On Monday, the Socialist Party demanded that the Vicálvaro necropolis be preserved. The city says it will do whatever regional authorities decide (both are ruled by the PP), but in February the PP's representatives on the city council refused to ask the region to declare the site a Bien de Interés Cultural - heritage of cultural interest - which would afford some degree of legal protection.

United Left representative José Gordo says authorities should turn this place into a museum "so that anyone who wants to can go visit it. At the next local festival there will be games for kids and talks to raise awareness about the site."

This area has also yielded remains from Roman times, the Middle Ages, the era of Islamic rule and other periods of Spanish history. "The definitive reports are not finished yet, and we still need to run DNA tests, but we can already state that this was the necropolis for a nearby population center of around 500 individuals," explains Vega. "We have not yet found any warriors, which means it was likely a community of farmers."

Saúl Martín, one of the archeologists who participated in the nearby dig at Los Berrocales, confirms that 16 centuries ago Vicálvaro was already a blue-collar district, just like it is today. "They were workers. We didn't find any spectacular buildings or lavish grave goods," he says during a visit to the Vicálvaro site.

"They were likely Hispanics who adopted Visigothic customs," says Vega about the early inhabitants of Vicálvaro. "Ethnically they were not Germanic peoples."

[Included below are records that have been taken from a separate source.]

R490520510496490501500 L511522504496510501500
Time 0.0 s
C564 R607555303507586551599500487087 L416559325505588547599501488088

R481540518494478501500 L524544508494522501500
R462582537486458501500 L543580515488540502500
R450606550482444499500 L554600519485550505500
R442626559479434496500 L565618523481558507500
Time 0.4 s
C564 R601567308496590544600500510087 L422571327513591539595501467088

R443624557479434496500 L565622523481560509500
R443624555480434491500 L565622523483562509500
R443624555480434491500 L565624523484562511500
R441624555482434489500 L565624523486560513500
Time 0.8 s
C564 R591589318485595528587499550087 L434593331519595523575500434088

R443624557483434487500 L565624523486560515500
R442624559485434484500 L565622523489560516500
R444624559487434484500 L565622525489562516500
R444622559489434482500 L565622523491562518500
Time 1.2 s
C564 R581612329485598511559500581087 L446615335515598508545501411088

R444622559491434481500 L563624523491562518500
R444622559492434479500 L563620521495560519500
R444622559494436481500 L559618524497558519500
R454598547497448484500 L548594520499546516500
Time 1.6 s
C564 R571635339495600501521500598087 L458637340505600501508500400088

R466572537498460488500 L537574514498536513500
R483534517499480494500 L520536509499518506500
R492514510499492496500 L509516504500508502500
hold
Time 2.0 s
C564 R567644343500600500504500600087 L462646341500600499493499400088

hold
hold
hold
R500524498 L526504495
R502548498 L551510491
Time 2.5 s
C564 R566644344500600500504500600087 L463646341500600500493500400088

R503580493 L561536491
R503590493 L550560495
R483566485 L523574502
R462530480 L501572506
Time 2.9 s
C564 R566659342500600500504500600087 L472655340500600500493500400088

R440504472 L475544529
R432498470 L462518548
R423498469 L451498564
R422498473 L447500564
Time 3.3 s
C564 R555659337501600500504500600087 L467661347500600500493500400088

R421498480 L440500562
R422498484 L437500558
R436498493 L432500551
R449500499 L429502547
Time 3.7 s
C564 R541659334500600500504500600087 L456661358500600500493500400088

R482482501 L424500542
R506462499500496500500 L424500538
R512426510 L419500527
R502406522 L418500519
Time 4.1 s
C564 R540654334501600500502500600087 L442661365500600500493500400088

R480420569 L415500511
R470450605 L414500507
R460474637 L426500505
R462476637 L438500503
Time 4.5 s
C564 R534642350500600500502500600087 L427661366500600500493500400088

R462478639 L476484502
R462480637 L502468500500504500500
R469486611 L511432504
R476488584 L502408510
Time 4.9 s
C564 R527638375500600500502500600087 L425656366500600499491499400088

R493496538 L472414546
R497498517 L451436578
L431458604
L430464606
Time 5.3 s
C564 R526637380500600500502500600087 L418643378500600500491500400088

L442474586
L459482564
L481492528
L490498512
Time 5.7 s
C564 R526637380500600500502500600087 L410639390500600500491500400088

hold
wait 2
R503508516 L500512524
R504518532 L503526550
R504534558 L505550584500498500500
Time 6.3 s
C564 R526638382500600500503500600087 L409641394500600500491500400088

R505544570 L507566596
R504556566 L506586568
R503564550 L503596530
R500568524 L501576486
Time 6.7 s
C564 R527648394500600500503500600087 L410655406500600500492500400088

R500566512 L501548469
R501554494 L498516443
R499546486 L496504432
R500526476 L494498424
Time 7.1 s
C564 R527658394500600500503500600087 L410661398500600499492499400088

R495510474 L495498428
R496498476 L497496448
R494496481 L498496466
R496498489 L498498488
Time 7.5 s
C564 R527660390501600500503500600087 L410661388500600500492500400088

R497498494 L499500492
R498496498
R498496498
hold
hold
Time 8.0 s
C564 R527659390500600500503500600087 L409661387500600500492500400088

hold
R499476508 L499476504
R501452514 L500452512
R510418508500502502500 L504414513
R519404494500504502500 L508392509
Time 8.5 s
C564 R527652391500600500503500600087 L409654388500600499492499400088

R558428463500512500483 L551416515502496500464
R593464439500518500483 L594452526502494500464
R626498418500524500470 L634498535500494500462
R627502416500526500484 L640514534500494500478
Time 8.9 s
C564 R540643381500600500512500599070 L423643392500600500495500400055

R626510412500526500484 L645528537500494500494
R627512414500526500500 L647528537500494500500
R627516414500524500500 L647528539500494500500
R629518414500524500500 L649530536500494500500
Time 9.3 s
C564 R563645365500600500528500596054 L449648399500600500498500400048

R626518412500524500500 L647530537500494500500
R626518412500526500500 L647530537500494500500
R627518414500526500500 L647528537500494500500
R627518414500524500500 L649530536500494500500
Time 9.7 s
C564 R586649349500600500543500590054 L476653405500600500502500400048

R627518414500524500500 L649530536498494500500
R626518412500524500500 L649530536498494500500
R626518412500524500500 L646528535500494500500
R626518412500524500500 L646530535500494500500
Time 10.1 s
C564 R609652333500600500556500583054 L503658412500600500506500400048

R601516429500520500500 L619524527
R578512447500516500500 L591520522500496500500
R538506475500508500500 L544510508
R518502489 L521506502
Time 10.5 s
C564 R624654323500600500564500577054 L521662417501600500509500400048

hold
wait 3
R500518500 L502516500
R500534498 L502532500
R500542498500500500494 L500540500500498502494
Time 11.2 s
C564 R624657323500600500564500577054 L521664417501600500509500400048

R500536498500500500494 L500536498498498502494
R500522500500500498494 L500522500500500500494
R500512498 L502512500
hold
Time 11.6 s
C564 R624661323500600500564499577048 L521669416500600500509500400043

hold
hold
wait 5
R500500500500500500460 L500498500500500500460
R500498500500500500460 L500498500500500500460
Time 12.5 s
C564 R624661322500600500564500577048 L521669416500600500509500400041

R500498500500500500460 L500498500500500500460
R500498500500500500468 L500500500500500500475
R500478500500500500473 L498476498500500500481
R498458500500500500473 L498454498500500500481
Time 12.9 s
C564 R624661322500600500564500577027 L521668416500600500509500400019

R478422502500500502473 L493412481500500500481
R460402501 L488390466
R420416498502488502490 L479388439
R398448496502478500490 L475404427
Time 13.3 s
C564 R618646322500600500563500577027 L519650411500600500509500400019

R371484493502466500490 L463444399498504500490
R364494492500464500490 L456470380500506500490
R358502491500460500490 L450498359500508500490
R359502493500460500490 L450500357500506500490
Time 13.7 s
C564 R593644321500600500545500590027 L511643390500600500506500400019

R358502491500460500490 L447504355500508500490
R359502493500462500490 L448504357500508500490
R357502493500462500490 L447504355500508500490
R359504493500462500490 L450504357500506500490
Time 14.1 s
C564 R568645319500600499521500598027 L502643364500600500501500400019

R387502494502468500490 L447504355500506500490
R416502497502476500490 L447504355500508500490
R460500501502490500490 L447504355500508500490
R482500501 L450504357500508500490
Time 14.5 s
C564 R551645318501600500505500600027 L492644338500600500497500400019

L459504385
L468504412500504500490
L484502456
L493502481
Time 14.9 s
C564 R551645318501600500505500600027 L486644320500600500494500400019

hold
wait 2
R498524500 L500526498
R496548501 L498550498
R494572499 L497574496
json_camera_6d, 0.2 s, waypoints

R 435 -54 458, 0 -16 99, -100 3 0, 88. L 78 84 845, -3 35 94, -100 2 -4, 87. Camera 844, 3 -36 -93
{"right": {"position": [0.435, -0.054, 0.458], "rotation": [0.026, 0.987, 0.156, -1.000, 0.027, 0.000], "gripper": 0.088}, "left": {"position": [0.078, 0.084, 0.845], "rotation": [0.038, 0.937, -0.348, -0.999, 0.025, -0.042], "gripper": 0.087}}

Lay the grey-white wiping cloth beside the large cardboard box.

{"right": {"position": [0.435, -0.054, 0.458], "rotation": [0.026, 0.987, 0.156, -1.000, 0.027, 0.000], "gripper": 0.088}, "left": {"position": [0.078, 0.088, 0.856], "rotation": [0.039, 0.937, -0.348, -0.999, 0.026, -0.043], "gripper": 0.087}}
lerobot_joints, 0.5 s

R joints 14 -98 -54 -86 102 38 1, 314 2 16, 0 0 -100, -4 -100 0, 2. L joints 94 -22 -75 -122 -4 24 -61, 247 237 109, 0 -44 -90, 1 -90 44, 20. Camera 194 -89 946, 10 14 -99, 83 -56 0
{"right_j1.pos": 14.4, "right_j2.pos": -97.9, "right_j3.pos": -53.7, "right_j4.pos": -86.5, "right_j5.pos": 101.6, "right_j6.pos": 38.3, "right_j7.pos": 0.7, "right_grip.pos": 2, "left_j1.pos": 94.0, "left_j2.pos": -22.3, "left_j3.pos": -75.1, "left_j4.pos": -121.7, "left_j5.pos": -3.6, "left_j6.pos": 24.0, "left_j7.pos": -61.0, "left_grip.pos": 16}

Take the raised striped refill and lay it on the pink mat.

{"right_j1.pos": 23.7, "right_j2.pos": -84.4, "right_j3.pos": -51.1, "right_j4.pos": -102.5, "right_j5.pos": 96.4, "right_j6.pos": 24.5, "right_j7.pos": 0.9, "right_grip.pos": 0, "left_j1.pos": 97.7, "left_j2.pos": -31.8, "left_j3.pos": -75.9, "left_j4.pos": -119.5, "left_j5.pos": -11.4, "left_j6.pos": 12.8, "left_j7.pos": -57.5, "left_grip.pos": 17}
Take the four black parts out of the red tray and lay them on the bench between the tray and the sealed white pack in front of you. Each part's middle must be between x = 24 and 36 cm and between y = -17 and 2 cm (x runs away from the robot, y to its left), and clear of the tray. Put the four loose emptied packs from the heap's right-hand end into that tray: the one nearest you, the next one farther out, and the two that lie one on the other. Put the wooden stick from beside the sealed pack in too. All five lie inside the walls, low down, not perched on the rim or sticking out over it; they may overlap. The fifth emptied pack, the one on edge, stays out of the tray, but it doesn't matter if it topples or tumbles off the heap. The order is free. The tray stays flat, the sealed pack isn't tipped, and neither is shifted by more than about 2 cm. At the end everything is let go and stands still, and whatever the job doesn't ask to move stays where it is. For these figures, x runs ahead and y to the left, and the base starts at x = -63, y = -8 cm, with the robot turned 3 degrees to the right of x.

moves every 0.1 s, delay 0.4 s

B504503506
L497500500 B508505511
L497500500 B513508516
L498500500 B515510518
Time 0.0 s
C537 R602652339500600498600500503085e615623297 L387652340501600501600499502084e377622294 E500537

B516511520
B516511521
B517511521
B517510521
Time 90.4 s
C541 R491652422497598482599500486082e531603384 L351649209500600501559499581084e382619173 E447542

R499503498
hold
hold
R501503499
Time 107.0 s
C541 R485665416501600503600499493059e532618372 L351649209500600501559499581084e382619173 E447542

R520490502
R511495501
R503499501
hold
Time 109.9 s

The dig chief also says that some of the human remains will be analyzed at a Danish university and others at a Spanish one to extract their DNA. Teeth will be examined to find out what these people ate.

The village was made up of houses with half-buried walls and a wooden roof. There might have been a church, but it would likely have been taken apart during the Arab invasions. "That's another interesting element that we want to find."

Inside the sarcophagi, archeologists found burial items made up of earrings, rings and brooches, which were transferred to the Regional Archeological Museum in Alcalá de Henares.

The graves are organized by families, "forming little groups," explains Vega. The coffins were made of wood with bronze nails, and all graves were carved along an east-to-west line, to mark sunup and sundown.